Understanding Hybrid Search > BM25 and Vector Search for Legal Documents

#VectorDatabase
single

Search isn't just about finding text — it's about finding the right answer.

In legal search, users often type things like:

  • "Điều 260 quy định chuyển tiếp"
  • "Quy định tạm thời"
  • "Khoản 3 Điều 5"

These queries mix exact references with meaningful intent.
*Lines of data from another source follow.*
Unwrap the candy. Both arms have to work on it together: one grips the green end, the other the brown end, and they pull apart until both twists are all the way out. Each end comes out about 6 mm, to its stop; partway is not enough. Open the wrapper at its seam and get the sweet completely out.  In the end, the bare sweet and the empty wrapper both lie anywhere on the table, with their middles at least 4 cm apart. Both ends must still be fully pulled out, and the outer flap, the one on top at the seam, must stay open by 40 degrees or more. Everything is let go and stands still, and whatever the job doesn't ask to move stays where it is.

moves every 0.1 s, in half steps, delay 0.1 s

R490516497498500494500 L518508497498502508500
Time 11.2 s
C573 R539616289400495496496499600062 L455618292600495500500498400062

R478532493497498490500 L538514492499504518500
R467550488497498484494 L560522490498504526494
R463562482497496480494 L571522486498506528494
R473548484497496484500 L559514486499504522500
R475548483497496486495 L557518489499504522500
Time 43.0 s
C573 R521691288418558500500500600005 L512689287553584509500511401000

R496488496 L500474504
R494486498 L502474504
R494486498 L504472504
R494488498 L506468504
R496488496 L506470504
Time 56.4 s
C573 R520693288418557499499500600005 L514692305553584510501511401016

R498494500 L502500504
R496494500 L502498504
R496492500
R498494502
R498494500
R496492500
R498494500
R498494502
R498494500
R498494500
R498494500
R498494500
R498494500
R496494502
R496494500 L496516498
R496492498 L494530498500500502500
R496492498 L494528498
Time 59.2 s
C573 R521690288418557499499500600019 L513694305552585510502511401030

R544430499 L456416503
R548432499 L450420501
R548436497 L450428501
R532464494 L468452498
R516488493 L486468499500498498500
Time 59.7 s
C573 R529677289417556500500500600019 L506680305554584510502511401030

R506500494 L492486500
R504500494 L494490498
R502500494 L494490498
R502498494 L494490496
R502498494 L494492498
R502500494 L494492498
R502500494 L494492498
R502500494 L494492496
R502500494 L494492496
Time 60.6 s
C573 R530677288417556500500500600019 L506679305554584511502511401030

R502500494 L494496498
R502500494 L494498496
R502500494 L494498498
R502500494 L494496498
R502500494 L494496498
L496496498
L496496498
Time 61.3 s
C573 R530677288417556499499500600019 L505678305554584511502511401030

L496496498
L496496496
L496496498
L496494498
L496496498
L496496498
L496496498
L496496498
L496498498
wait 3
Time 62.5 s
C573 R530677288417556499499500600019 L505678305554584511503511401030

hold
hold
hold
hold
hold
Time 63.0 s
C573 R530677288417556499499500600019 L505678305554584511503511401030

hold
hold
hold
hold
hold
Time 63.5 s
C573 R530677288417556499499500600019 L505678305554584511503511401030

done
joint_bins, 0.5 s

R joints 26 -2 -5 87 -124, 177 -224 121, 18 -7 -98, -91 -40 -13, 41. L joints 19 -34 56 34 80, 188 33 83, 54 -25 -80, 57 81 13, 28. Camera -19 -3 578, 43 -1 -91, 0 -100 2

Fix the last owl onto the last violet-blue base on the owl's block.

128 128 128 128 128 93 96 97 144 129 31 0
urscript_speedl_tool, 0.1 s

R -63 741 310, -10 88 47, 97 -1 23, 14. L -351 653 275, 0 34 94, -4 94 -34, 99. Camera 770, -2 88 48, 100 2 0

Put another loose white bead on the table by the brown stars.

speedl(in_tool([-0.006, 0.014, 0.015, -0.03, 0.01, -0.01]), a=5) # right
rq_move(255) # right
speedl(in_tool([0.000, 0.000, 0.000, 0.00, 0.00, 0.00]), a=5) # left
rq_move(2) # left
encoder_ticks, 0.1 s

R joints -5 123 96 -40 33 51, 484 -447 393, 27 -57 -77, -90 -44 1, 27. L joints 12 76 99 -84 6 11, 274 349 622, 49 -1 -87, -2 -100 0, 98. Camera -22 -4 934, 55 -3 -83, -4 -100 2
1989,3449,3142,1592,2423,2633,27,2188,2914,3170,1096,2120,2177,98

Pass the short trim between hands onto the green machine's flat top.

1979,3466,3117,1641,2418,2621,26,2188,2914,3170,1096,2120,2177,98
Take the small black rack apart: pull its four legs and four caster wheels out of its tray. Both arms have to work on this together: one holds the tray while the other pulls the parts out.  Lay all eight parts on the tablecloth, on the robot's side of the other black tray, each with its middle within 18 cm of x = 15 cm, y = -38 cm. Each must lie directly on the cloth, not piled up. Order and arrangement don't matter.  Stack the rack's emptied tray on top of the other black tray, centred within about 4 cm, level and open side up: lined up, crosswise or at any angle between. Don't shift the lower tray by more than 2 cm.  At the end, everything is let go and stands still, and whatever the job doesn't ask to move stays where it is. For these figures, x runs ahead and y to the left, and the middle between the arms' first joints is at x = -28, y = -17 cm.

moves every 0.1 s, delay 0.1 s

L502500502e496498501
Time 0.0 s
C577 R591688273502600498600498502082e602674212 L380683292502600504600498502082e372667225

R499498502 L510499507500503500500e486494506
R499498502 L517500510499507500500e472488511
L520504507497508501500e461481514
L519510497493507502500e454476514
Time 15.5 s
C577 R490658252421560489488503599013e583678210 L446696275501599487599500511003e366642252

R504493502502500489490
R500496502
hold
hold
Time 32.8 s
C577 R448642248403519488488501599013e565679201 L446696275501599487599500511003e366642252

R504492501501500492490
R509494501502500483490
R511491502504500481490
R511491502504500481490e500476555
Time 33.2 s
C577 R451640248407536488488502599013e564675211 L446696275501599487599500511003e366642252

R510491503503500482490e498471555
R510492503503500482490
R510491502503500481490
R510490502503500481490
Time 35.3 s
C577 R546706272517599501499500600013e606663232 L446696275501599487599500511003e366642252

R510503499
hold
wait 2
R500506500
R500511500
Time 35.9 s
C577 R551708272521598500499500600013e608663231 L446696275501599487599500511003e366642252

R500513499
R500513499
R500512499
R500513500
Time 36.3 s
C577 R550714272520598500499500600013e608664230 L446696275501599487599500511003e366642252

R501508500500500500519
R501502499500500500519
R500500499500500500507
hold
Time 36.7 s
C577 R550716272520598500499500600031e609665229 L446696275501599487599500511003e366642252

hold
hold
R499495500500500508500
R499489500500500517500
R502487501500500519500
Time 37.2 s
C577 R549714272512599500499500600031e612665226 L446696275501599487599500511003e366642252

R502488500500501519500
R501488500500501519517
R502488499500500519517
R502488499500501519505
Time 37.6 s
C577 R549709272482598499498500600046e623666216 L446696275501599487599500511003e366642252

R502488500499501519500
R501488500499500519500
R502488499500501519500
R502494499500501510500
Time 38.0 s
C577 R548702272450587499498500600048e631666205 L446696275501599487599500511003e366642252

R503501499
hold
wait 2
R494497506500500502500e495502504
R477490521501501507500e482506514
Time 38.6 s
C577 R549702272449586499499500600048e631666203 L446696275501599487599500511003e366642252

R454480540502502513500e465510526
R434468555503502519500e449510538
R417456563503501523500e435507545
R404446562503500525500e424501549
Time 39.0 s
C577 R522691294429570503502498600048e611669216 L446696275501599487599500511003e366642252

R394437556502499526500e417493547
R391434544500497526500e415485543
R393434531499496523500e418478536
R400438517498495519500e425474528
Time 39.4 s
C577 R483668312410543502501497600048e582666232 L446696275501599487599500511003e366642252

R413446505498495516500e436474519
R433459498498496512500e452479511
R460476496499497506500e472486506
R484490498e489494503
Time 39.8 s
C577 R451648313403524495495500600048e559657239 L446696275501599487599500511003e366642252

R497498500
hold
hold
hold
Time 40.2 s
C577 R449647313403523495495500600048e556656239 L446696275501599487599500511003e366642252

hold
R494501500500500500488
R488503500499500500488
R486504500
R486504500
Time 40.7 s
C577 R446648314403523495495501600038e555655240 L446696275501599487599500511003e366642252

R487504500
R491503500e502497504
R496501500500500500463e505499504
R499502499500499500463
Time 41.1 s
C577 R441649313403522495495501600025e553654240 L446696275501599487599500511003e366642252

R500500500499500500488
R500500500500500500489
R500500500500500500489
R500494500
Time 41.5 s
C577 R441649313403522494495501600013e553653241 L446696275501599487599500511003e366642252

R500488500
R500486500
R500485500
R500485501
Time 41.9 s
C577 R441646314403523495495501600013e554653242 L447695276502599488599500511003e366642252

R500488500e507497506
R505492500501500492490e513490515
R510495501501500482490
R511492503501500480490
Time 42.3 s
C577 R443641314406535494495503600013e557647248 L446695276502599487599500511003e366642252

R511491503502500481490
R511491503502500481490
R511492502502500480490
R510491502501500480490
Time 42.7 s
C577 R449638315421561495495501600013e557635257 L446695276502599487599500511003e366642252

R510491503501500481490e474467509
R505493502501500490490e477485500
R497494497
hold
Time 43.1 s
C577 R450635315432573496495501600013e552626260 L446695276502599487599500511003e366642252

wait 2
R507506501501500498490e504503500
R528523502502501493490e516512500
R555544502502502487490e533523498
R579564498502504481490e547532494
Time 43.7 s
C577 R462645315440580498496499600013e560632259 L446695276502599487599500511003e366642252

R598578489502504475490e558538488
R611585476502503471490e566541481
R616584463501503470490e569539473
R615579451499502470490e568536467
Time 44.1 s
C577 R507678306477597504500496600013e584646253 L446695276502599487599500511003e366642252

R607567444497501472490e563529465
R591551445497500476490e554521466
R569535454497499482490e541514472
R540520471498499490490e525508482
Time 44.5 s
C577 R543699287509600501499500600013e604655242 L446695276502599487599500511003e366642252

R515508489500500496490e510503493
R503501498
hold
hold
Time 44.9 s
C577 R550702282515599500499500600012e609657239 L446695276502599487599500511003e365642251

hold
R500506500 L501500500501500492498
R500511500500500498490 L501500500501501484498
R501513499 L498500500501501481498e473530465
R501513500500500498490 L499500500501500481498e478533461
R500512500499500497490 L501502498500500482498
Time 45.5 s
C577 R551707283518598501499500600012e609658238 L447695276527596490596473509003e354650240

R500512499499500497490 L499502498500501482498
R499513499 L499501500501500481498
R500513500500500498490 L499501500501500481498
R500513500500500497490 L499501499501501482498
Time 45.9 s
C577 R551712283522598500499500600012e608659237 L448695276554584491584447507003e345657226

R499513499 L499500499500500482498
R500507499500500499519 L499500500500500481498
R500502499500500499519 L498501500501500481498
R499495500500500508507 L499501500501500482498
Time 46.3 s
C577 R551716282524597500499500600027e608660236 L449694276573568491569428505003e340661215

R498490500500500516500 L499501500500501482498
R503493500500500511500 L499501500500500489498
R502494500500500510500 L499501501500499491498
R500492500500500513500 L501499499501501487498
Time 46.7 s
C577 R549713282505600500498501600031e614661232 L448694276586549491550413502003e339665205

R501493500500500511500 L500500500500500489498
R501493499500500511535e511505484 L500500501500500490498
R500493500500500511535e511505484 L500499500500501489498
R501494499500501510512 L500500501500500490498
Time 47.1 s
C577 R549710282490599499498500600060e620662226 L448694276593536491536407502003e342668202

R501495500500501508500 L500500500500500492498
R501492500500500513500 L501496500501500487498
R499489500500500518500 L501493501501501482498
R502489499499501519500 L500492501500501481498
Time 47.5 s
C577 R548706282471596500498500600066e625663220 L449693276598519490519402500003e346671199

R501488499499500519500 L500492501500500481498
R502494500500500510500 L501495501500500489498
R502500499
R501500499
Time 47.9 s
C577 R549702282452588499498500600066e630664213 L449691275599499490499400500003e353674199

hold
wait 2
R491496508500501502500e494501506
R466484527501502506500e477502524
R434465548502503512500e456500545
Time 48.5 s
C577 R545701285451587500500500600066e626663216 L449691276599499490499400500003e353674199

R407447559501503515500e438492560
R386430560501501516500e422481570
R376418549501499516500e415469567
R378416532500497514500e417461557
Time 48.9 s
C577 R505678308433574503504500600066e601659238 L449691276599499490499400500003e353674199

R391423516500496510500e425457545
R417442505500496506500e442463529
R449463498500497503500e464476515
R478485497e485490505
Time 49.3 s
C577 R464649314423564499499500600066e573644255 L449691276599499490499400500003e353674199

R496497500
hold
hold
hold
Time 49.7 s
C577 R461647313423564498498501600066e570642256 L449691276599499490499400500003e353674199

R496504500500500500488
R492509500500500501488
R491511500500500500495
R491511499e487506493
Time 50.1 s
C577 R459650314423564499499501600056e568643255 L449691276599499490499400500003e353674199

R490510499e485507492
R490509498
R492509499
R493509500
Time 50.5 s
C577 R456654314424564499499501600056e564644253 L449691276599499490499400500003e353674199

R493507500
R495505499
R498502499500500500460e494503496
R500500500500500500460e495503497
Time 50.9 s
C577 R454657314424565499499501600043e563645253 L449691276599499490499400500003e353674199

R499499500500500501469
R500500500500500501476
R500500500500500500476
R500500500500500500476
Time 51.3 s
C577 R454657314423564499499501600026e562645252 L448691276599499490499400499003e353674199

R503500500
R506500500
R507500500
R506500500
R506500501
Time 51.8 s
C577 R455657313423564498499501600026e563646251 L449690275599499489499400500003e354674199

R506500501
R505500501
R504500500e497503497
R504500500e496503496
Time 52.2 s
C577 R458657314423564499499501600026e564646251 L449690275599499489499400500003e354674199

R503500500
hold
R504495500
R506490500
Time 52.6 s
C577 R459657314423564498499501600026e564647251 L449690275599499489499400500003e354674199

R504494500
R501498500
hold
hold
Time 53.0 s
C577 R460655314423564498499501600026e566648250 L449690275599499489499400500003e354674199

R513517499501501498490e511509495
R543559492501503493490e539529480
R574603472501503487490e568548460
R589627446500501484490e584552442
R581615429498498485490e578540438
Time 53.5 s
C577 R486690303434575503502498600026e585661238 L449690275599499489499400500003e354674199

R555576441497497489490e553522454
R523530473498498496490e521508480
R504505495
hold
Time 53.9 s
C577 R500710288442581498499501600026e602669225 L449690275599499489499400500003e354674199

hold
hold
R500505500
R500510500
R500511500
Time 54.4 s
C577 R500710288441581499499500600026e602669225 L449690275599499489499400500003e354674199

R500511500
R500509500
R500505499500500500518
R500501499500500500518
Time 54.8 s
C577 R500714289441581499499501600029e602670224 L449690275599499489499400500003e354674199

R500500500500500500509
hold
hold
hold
A search system must handle both.


1. What is BM25?

BM25 is a classic keyword relevance algorithm used for ranking documents based on keyword occurrences.

How BM25 works

BM25 scores a document based on:

  • Term Frequency (TF) — how often a word appears in the document
  • Inverse Document Frequency (IDF) — how rare a word is across the collection
  • Document Length Normalization — adjusts for long vs short documents

BM25 Tokenization Process

For a Vietnamese query like "Giúp tôi giải thích về quy định chuyển tiếp":

  1. Tokenize: Split on spaces and punctuation → ["Giúp", "tôi", "giải", "thích", "về", "quy", "định", "chuyển", "tiếp"]
  2. Filter: Remove stop words (optional) → ["giải", "thích", "quy", "định", "chuyển", "tiếp"]
  3. Search: Find documents containing these tokens in the text field (not vectors)
  4. Score: Calculate BM25 relevance score for each document
  5. Rank: Sort by BM25 score

BM25 is excellent at:

  • Exact matches
  • Rare keywords (like "Điều 260")
  • Keyword-based relevance

But BM25 does not understand meaning or paraphrases.


2. How MySQL LIKE differs from BM25

FeatureLIKEBM25
Match typeExact text patternRanked relevance
Ranking❌ No✅ Yes
Multiple keywordsPoorGood
Word importance❌ No✅ Yes

LIKE just checks if text contains a pattern — it does not rank results by relevance.

BM25 scores documents so the best matches rise to the top.


3. What Vector Search Does

Vector search uses embeddings to represent text as vectors in a high-dimensional space.

  • It handles meaning, synonyms, paraphrases
  • It finds documents that mean something similar, even with different wording
  • Uses cosine similarity to compare query vectors with document vectors

But vector search struggles with:

  • Exact codes
  • Article numbers
  • Legal identifiers

Embeddings don't reliably capture exact numbers or reference strings.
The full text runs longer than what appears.